The adoption of electronic health records (EHR) and later electronic medical records (EMR) has been increasing recently, particularly in view of the requirements of Meaningful Use of patient data. Yet, much of the data contained in EHRs and EMRs is an unused asset. Why?
- Reasons EHRs and EMRs lack health data analytics
- What can HCO do to transform patients data in EHR into meaningful analytics?
- EMR data analytics challenges
- Steps to overcome data analytics challenges
- Benefits of EMR data analytics
Reasons EHRs and EMRs lack health data analytics
- The design of EMRs and EHRs is not meant for any data analytics and medical data analytics in particular.
The amount of data stored in electronic health records (EHRs) is tremendous, yet not all information stored by health care organizations is useful. Indeed, the biggest part of the clinical data is not used because there are no tools for data mining and data integration. EMR data analytics integration from various sources into an interface providing meaningful use of EMR data is a goal HCOs should achieve to ensure effective business processes.
- There are no adequate resources and skills to integrate data analytics in EHR.
As a rule, electronic health record systems aren’t designed to integrate medical datasets from other sources or to manage data, i.e. there are no appropriate tools for these tasks. Thus, effective integration tools are necessary to streamline health information processing, though in-house IT departments in HCOs seldom have enough time and resources to develop custom solutions.
- EMR and EHR interfaces are not user-friendly or intuitive.
There are a lot of complaints from doctors and HCOs management teams about the excessive time spent on filling all forms and extracting all the information they need. According to Connected Care Watch, “primary care providers are spending more time entering and staring at EHR data than interacting with patients in their presence”. The cited study reveals that time-consuming interaction with EHRs contributes to work-life imbalance, dissatisfaction, high rates of attrition, and burnout rates exceeding 50 percent.
As we can see, to provide value-based care, HCOs need EMR systems that can capture data, process it and give it back in a visible and easy-to-understand interface. Data visibility is crucial for the effective functioning of healthcare providers and improving the clinical, operational, and financial outcomes of the organization. What can be done to solve these problems in custom healthcare solutions?
What can HCO do to transform patients data in EHR into meaningful analytics?
The key to effective and meaningful data analytics is the right tools. The right tools allow analyzing data, as well as patient records, and discovering insights that help provide better care and improve the business process.

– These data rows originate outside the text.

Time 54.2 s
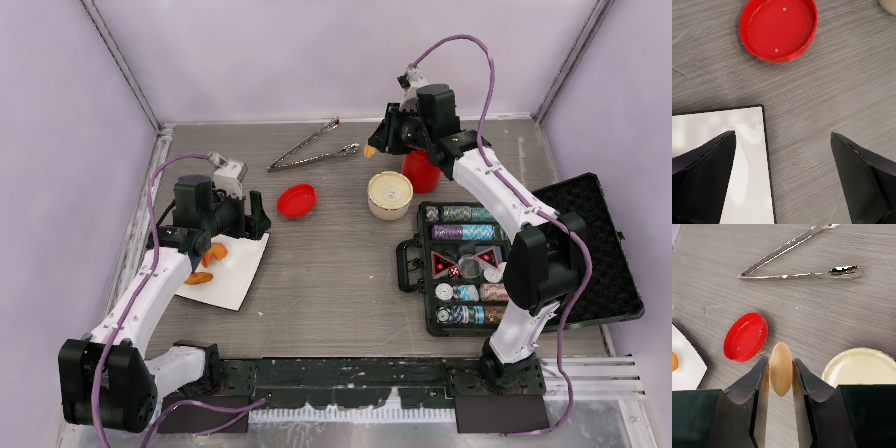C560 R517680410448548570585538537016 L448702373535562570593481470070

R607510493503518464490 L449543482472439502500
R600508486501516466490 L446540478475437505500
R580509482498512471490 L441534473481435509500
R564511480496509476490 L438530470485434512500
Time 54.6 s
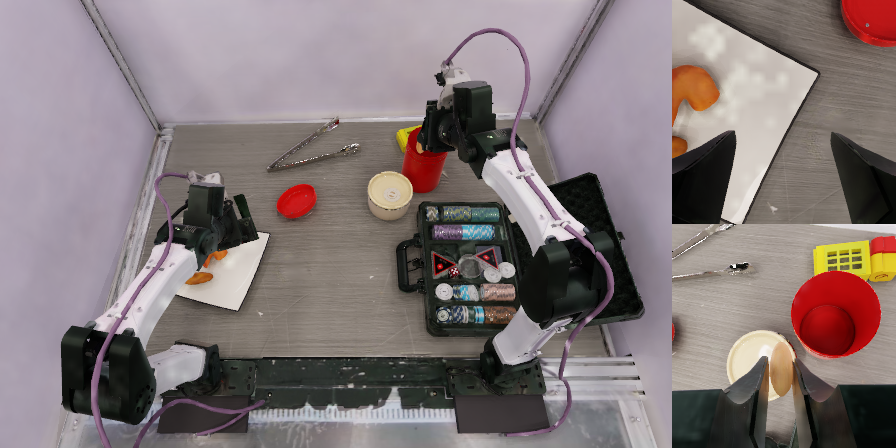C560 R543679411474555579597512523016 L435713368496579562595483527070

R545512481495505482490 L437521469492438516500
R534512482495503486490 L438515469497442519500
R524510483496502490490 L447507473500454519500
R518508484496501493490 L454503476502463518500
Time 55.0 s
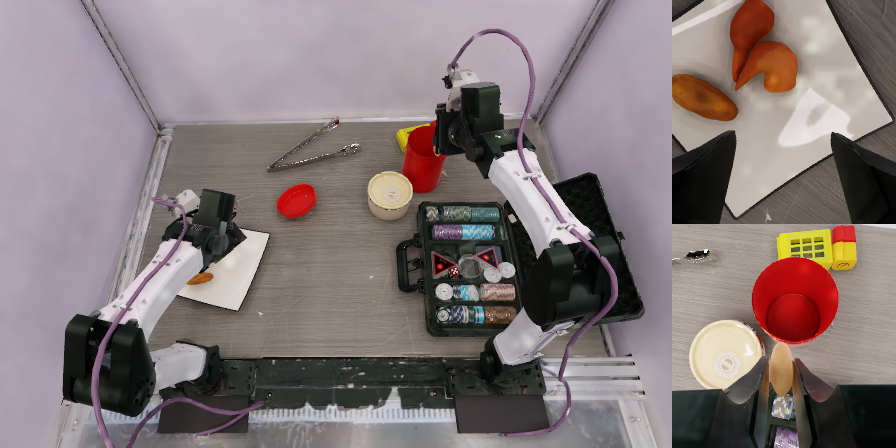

The Health Catalyst analyst says there are 3 common stages data goes through before it can be used in healthcare data analytics:
1. Data capture where the data is acquired and data quality is assured.
2. Data provisioning where the data is moved to your data warehouse and visualization for clinicians is built.
3. Data analysis itself where the data is interpreted, mined, and evaluated.
Let us explore how an HCO can optimize its healthcare data analytics process.
First of all, provide your analysts with a data warehouse. An Enterprise data warehouse aggregates all your data across the system and allows it to be found in one place. A data warehouse makes manual access unnecessary, bringing data together and includes important attributes such as metadata, security, auditing, and common linkable identifiers.
At that, your analysts must have full access to the testing environment as a data warehouse is their tool which they should use in the manner they need to store the large amounts of data they need.
It should be mentioned that your HCO has to leverage a complete data set from the entire organization, including all sources of valuable data such as EMRs. And you have to visualize the combined complete data to be able to represent it to all stakeholders who may need it.
And then, you have to provide your analysts with the necessary data discovery tools to explore the data, find trends and correlations and to make forecasts. The right tools should enable your analysts to view and analyze data in real-time, make reports and get insights.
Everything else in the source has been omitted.